東南アジアのECマーケット開拓において、独ベンチャーキャピタル(ロケットインターネット社)が設立した「ラザダ」が大きなリードを見せている。外資として東南アジアに本格参入したパイオニア的企業であり、主要六カ国(タイ、マレーシア、フィリピン、ベトナム、インドネシア)域内で最大級のEC企業という立ち位置に、わずか二年で到達した。
今後さらに投資を拡大していく方針を発表し、成長の期待高まる東南アジアECマーケット市場で競合他社や地元企業との激しい戦いが予測される。

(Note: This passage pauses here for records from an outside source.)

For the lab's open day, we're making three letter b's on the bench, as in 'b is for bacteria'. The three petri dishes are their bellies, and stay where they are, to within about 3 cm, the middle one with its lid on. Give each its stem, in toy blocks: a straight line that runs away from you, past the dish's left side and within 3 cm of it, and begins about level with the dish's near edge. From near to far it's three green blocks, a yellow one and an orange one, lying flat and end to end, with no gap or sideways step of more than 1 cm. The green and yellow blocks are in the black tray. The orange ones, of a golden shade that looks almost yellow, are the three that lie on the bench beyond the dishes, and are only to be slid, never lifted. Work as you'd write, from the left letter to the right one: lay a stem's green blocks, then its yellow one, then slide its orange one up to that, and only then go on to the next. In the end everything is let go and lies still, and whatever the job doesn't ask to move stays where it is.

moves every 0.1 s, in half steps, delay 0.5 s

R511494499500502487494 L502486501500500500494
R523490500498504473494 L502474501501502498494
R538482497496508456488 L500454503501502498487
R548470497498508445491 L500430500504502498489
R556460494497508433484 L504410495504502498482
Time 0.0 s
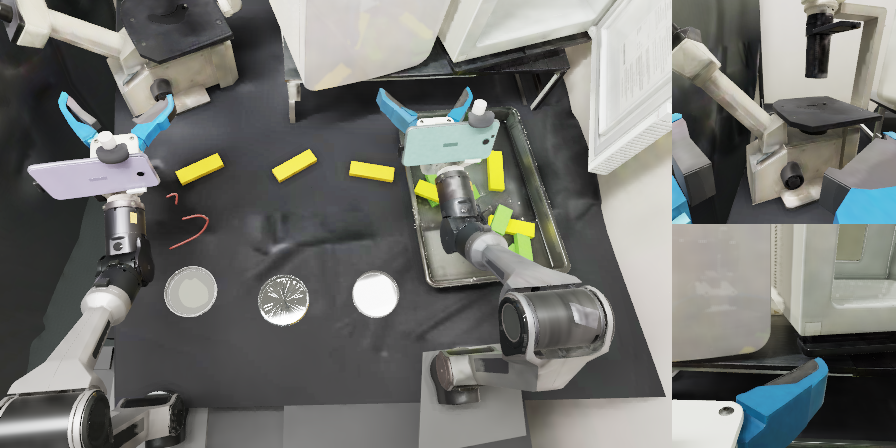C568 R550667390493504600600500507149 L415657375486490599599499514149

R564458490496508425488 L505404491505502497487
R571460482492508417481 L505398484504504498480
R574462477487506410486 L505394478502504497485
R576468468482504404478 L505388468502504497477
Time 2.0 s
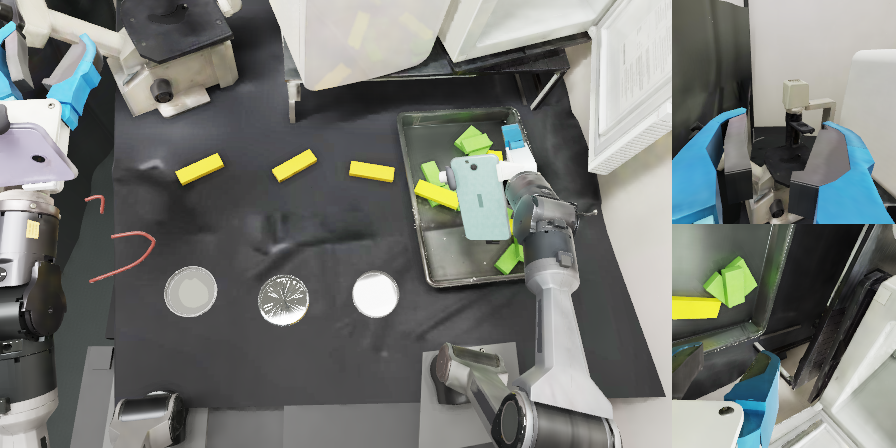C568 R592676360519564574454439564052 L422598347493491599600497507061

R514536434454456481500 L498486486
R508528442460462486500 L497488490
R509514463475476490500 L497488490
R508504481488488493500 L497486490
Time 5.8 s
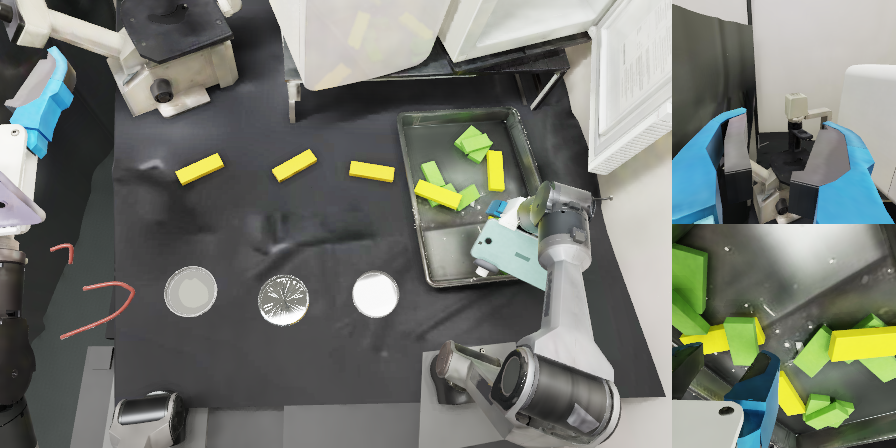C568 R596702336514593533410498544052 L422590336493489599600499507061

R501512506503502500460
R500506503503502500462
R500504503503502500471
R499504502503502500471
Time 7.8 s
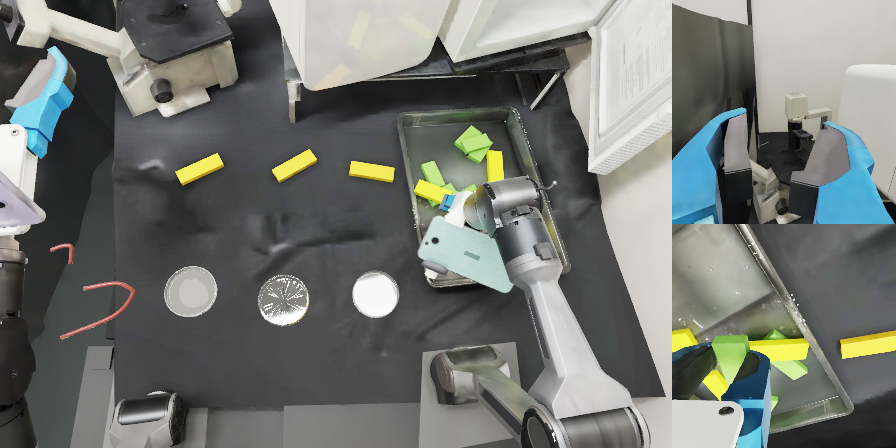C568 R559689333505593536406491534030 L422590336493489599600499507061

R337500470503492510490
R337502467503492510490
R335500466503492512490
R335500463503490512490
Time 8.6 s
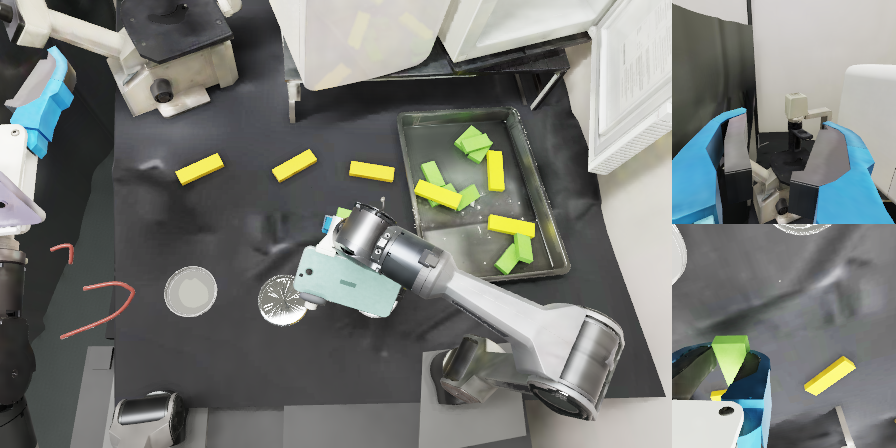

数多くのEC企業に恵まれ、型番商品や流行商品を希少感なく購入でき、比較検討する要素は値段のみという価値観の広まる我々とは違い、ECという概念自体が浸透しきっていない諸国では、流行の物は店頭で品薄になり欲しいときに買えない可能性もあることもめずらしくない。Amazonなどがこれまで重要視してこなかった地域に目をつけたロケットインターネット社による、スピード感溢れる事業展開だ。

月間PV前年比最大84% 取引規模は過去半年で倍増

サイバーエージェントベンチャーズの見通しでは、東南アジア主要各国のECマーケットは13年の153億ドルから、19年には622億ドルまで成長するだろうとしている。
非常に成長著しい市場で、ラザダの月間PVも驚異的な伸びを見せている。まずは規模の拡大に集中し、顧客の囲い込みを早急に目指すと語るのは同社CEOのマキシミリアン・ビットナー氏だ。商圏範囲内の同業であるAmazonや中国の阿里巴巴集団(アリババ集団)など、国際的大企業が本格的に参入する前に一歩先んじようという意向が感じられる。

海外メディアの中には、ロケットインターネット社は欧米で成功したネットビジネスモデルをクローンのように模倣し、新興国で展開するという戦略で今までに100件以上のネット企業を立ち上げている点などから、批判的な意見もないわけではない。ラザダは、リニューアルされる前の古いアマゾンのサイトなどアマゾンのモデルを表面的に真似て作られたものであり、これは有名な会社のビジネスモデルとサービスを真似てローカル化し、ほとんど区別が困難なほど酷似したウェブサイトを運営することの前例になるかもしれない、とする意見もある。

ラザダの成功を受け、今後各国のEC企業や現地資本の企業も本格的に商圏内で企業活動を展開していくだろう。東南アジアでもEC戦国時代と称される時代がくれば、ECの概念がワールドワイドに広がり、発展していくことは間違いない。その中で、我々が身近に接するECにもハッとする変化や思いもよらなかった発見など、次々と新しいモノが生まれていくだろう。成長市場をめぐる競争の過熱現場は、今後とも要チェック間違いない。